The findings of this study suggest noninferiority, in terms of anterior chamber inflammation, corneal edema, cystoid macular edema, and endophthalmitis. As such, the application of these intraoperative medications could be considered specifically for patients that are elderly, are noncompliant, or may have other physical or psychosocial limitations to eliminate or minimize drop administration burden. While some surgeons have used these intraoperative medications without any postoperative topical NSAIDs, making the surgery truly “dropless,” others, such as in this study, have incorporated a topical NSAID drop postoperatively to require “less drops” [13]. The cost comparison between the two injectable compound drugs explored in this study are trivial. But is cited to be significant when compared to a standard three-drop postoperative regimen [22]. Since these agents are administered intraoperatively, it is not a cost assumed by the patient. This helps to eliminate cost as a reason for patients not obtaining and administering their medications postoperatively.
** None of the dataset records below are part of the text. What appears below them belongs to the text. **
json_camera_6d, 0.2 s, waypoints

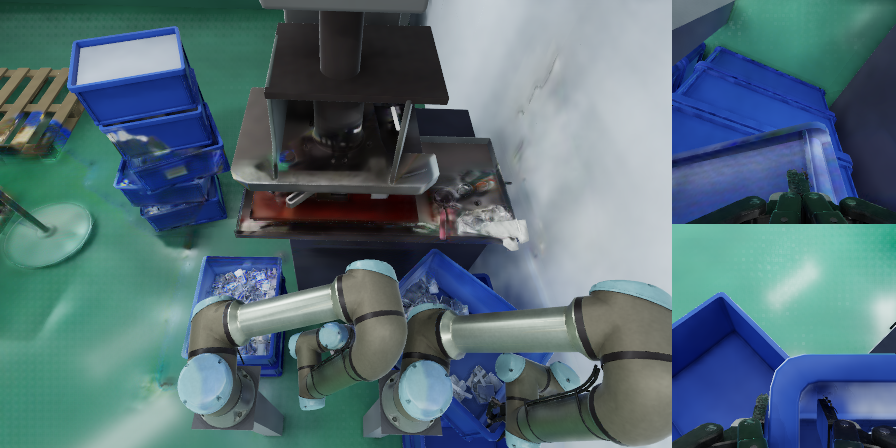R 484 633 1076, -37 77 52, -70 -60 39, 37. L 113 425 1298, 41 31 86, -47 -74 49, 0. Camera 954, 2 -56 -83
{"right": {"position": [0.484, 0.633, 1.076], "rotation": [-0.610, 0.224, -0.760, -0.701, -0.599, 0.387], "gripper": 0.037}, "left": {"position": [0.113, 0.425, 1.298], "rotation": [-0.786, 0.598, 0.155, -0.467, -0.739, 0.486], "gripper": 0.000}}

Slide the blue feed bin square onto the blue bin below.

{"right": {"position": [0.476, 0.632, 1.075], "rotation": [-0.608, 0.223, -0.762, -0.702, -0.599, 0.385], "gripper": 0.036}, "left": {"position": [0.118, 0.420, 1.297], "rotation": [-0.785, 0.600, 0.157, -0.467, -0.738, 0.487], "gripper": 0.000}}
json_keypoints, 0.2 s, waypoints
The cost to the patient and/or healthcare system of these prophylactic drugs can be reduced from $200–600 US dollars to $20 to $25 per case [22].
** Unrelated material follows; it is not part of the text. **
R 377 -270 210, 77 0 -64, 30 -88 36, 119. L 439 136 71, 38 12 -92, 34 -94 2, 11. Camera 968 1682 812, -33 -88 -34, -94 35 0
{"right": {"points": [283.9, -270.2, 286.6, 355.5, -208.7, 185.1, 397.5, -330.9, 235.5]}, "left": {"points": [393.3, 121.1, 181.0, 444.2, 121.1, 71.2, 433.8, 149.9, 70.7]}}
In July 2017, the American Society of Cataract and Refractive Surgery and the Academy of Ophthalmology Advisory issued a joint alert regarding possible retinal toxicity of intravitreal injection of triamcinolone acetonide-moxifloxacin from specific compounding sources. There were no such complications observed among our patients [23].
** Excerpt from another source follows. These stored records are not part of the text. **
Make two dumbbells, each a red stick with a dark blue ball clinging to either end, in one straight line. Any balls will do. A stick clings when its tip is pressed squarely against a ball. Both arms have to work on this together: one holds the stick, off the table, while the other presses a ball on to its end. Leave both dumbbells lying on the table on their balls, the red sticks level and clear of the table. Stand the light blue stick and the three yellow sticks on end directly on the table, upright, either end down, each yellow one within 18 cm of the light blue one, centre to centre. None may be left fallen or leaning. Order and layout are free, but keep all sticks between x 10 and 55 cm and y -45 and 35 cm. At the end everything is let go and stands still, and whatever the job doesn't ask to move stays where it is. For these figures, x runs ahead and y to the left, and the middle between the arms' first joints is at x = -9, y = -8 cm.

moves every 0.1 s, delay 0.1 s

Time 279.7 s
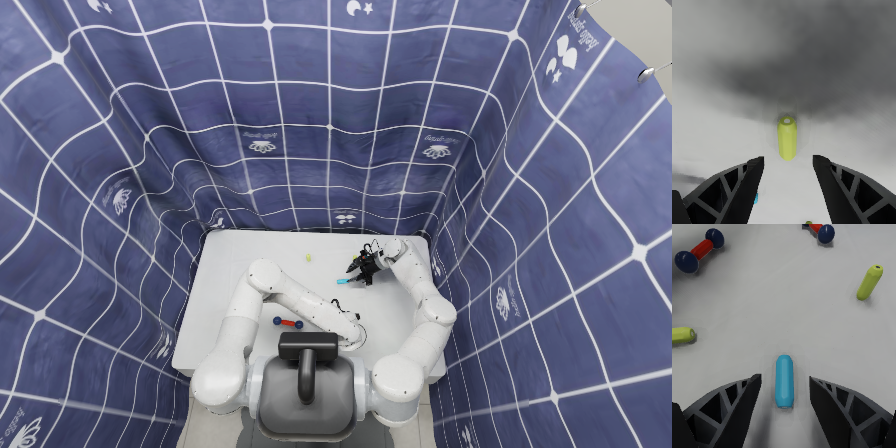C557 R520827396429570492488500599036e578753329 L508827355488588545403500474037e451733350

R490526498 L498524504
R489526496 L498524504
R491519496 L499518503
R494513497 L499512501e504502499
This study was particularly robust in that a single surgeon performed the surgeries, helping to eliminate some intraoperative variability that may affect corneal edema and ACI. In addition, it helps to ensure some degree of standardization among ACI grading and corneal edema during postoperative visits. Nonetheless, grading is still subjective and completed at a slit lamp. These variables could have been mitigated by the use of a corneal pachymeter and laser flare photometry. The study was large with 619 eyes included. However, the study had a small dexamethasone-moxifloxacin-ketorolac group with 168 eyes, particularly because this medication was unavailable by the manufacturer for an extended period of time. The standard regimen eye drop group was also small with only 106 eyes given the surgeon was finding good anecdotal success (including reliable use of topical drops, as well as financial and social considerations to patients) with the use of the compounded drugs. In addition, it would be beneficial to have data extending out three or more months postoperatively for a few reasons. It would enable us to capture more cases of CME as it generally takes several weeks to manifest. It would also allow us to explore how intraocular pressures may change, particularly in the intravitreal triamcinolone acetonide-moxifloxacin group. There are other intraoperative compounds not studied here, including dexamethasone-moxifloxacin or triamcinolone-moxifloxacin-vancomycin, which can be explored in the future. Finally, upcoming studies may begin to look at specific subsets of patients who may benefit more from one form of intraoperative compound compared to another.

In conclusion, our study further reinforces intraoperative administration of two specifically compounded medications with a topical NSAID as a viable alternative to traditional postoperative drops. There was a significant difference in intraocular pressure between the triamcinolone acetonide-moxifloxacin group when compared to the dexamethasone-moxifloxacin-ketorolac group at one month postoperatively. However, other outcome measures such as anterior chamber inflammation, corneal edema, and cystoid macular edema were not found to be significant one month postoperatively. Therefore, it may be prudent to avoid the use of triamcinolone acetonide-moxifloxacin in patients for whom intraocular pressures are a concern. Lastly, there appear to be no major safety concerns regarding the use of these new intraoperative compounded drugs [24].